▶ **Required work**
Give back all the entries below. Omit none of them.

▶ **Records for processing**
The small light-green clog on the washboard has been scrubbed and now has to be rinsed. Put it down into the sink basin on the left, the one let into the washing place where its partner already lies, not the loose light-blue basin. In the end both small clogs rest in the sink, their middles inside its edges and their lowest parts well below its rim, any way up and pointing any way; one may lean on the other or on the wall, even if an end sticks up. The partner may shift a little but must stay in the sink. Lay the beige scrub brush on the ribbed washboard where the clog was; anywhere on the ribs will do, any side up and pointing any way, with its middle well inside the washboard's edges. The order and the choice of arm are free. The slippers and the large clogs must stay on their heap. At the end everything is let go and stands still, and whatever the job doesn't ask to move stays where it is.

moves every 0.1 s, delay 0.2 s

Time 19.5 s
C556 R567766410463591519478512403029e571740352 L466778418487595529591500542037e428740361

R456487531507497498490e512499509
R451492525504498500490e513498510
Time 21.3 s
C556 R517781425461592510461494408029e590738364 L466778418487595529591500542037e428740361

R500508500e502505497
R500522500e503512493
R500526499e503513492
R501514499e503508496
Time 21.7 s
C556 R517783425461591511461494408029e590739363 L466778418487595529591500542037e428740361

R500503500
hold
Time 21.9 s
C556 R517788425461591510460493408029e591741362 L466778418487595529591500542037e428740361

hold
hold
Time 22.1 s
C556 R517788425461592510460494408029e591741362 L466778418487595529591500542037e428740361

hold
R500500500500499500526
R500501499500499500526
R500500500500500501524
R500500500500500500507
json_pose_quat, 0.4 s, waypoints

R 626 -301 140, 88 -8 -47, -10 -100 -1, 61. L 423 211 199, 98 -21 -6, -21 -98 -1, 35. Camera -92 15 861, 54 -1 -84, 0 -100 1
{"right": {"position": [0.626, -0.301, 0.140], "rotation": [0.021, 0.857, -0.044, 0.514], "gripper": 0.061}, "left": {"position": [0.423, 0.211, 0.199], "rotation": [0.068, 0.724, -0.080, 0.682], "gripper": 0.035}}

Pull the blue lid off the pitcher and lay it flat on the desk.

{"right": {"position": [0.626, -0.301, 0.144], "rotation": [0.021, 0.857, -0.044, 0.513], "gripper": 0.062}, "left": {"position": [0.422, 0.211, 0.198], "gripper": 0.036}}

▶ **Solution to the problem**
The small light-green clog on the washboard has been scrubbed and now has to be rinsed. Put it down into the sink basin on the left, the one let into the washing place where its partner already lies, not the loose light-blue basin. In the end both small clogs rest in the sink, their middles inside its edges and their lowest parts well below its rim, any way up and pointing any way; one may lean on the other or on the wall, even if an end sticks up. The partner may shift a little but must stay in the sink. Lay the beige scrub brush on the ribbed washboard where the clog was; anywhere on the ribs will do, any side up and pointing any way, with its middle well inside the washboard's edges. The order and the choice of arm are free. The slippers and the large clogs must stay on their heap. At the end everything is let go and stands still, and whatever the job doesn't ask to move stays where it is.

moves every 0.1 s, delay 0.2 s

Time 19.5 s
C556 R567766410463591519478512403029e571740352 L466778418487595529591500542037e428740361

R456487531507497498490e512499509
R451492525504498500490e513498510
Time 21.3 s
C556 R517781425461592510461494408029e590738364 L466778418487595529591500542037e428740361

R500508500e502505497
R500522500e503512493
R500526499e503513492
R501514499e503508496
Time 21.7 s
C556 R517783425461591511461494408029e590739363 L466778418487595529591500542037e428740361

R500503500
hold
Time 21.9 s
C556 R517788425461591510460493408029e591741362 L466778418487595529591500542037e428740361

hold
hold
Time 22.1 s
C556 R517788425461592510460494408029e591741362 L466778418487595529591500542037e428740361

hold
R500500500500499500526
R500501499500499500526
R500500500500500501524
R500500500500500500507
json_pose_quat, 0.4 s, waypoints

R 626 -301 140, 88 -8 -47, -10 -100 -1, 61. L 423 211 199, 98 -21 -6, -21 -98 -1, 35. Camera -92 15 861, 54 -1 -84, 0 -100 1
{"right": {"position": [0.626, -0.301, 0.140], "rotation": [0.021, 0.857, -0.044, 0.514], "gripper": 0.061}, "left": {"position": [0.423, 0.211, 0.199], "rotation": [0.068, 0.724, -0.080, 0.682], "gripper": 0.035}}

Pull the blue lid off the pitcher and lay it flat on the desk.

{"right": {"position": [0.626, -0.301, 0.144], "rotation": [0.021, 0.857, -0.044, 0.513], "gripper": 0.062}, "left": {"position": [0.422, 0.211, 0.198], "gripper": 0.036}}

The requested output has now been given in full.